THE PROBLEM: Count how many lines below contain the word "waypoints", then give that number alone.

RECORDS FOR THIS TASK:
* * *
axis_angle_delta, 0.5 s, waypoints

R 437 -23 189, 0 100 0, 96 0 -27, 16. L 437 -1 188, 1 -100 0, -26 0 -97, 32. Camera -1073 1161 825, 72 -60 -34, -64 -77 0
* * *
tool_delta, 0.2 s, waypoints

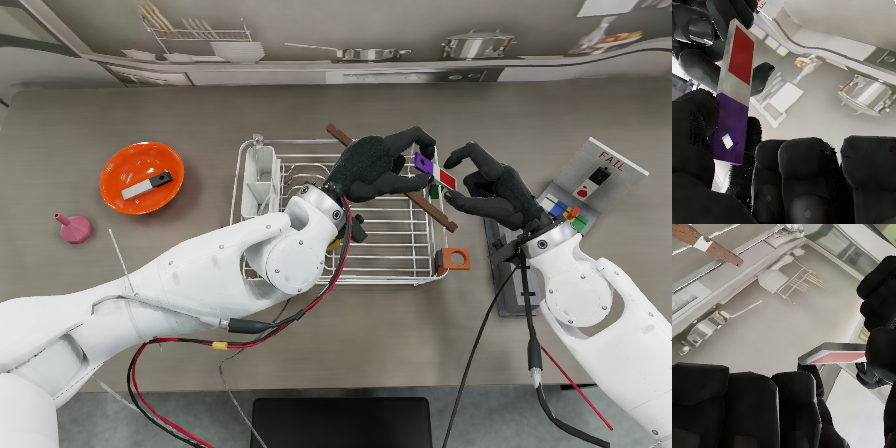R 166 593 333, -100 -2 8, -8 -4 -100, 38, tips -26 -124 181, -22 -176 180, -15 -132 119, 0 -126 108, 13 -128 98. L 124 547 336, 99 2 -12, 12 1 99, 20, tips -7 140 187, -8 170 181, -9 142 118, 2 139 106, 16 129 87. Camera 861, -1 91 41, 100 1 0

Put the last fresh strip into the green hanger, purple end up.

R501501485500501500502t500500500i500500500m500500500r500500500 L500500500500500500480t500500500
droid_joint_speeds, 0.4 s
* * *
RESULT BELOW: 2